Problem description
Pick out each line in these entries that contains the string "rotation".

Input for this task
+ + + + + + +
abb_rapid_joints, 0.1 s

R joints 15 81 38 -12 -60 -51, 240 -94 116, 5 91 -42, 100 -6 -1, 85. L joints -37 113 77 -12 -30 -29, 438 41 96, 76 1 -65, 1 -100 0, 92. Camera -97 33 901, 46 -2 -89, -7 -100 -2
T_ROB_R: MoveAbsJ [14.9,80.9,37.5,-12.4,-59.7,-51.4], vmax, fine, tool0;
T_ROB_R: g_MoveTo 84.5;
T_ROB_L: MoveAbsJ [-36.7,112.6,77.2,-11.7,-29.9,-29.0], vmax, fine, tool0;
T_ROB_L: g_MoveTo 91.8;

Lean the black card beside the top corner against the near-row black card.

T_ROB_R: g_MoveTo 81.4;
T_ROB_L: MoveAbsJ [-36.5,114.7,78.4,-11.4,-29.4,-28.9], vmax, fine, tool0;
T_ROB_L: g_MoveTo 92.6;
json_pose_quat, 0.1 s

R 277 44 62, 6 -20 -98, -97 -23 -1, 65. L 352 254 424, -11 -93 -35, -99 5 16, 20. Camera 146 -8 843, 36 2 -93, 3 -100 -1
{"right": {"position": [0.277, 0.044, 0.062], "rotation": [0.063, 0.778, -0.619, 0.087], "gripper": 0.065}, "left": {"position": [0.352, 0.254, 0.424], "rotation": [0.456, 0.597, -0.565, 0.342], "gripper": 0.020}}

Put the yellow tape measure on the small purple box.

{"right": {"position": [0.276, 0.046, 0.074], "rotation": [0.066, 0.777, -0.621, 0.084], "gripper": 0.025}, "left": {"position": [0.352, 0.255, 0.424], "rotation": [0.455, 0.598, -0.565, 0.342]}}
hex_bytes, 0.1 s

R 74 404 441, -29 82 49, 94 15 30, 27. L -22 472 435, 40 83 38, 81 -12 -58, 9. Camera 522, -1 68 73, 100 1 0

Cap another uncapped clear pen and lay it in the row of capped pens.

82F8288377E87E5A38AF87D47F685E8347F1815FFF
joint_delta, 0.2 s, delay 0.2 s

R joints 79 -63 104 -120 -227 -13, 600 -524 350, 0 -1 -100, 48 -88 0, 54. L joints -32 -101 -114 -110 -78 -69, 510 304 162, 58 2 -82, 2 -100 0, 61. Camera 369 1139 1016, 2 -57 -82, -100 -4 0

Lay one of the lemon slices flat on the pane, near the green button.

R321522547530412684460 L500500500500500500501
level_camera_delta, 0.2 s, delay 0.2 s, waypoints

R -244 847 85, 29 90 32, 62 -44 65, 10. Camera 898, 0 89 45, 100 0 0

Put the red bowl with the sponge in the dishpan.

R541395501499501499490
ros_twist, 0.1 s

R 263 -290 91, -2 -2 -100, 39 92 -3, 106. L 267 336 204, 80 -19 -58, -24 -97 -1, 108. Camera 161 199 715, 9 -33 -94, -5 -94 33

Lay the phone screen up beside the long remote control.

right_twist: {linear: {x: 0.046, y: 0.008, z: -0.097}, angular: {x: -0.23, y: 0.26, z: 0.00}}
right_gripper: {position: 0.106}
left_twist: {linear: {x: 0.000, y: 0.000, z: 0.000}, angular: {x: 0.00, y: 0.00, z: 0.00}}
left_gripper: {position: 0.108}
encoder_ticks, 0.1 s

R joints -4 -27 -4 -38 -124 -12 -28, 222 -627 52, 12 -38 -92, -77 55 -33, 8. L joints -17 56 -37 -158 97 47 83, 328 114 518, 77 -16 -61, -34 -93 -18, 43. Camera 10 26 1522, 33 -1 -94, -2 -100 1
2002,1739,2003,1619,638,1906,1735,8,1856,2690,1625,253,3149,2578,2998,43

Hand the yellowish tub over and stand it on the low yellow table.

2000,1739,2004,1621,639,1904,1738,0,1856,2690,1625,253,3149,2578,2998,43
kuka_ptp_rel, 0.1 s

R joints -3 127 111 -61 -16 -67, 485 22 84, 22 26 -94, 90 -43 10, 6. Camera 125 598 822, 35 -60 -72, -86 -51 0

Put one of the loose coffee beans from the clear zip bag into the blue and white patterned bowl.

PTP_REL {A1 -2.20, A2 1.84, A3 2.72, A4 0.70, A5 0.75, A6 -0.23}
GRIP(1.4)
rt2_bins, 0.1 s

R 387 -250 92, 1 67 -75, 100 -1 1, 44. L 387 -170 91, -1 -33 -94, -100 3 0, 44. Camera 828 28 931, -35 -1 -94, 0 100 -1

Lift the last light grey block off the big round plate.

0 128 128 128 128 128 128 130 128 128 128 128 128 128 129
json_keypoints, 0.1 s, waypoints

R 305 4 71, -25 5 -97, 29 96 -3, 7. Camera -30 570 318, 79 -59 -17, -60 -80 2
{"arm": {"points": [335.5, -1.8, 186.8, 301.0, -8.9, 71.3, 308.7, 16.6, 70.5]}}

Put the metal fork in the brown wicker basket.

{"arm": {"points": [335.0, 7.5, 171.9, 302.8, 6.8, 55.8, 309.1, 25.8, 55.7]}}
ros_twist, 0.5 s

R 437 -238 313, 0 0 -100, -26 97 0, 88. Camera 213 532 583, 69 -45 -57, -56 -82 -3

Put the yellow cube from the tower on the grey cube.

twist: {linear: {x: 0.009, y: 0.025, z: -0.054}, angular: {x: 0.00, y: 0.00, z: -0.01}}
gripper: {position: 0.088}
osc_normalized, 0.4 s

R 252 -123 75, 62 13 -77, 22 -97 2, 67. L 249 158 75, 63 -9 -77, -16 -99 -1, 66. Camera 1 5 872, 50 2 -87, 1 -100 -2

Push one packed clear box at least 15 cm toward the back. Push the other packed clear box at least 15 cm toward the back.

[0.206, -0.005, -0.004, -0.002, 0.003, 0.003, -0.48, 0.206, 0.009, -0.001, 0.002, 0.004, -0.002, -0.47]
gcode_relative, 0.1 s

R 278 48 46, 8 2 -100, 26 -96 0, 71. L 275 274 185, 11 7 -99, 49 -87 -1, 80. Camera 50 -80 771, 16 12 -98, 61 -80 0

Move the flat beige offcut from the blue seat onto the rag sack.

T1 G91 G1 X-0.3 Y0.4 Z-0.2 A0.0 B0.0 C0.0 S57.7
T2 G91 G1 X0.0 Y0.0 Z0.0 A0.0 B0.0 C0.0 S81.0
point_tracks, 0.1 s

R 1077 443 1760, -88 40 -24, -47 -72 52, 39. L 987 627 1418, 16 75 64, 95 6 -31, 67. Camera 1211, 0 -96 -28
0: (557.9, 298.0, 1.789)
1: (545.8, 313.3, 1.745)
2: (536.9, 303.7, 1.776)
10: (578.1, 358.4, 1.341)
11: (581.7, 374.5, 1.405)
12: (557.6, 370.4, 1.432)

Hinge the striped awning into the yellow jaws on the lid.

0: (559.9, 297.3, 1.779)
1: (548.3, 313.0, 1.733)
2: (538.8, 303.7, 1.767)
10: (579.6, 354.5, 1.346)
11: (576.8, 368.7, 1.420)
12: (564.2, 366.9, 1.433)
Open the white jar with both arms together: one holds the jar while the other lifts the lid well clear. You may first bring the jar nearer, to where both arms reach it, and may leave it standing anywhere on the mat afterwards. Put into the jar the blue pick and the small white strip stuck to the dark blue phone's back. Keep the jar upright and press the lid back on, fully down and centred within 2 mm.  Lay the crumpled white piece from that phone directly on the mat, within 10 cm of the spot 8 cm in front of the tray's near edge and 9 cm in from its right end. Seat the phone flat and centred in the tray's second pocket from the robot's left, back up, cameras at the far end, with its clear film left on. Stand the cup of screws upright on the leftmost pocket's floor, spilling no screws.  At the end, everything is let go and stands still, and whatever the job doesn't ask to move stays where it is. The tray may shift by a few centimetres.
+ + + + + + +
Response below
{"right": {"position": [0.277, 0.044, 0.062], "rotation": [0.063, 0.778, -0.619, 0.087], "gripper": 0.065}, "left": {"position": [0.352, 0.254, 0.424], "rotation": [0.456, 0.597, -0.565, 0.342], "gripper": 0.020}}
{"right": {"position": [0.276, 0.046, 0.074], "rotation": [0.066, 0.777, -0.621, 0.084], "gripper": 0.025}, "left": {"position": [0.352, 0.255, 0.424], "rotation": [0.455, 0.598, -0.565, 0.342]}}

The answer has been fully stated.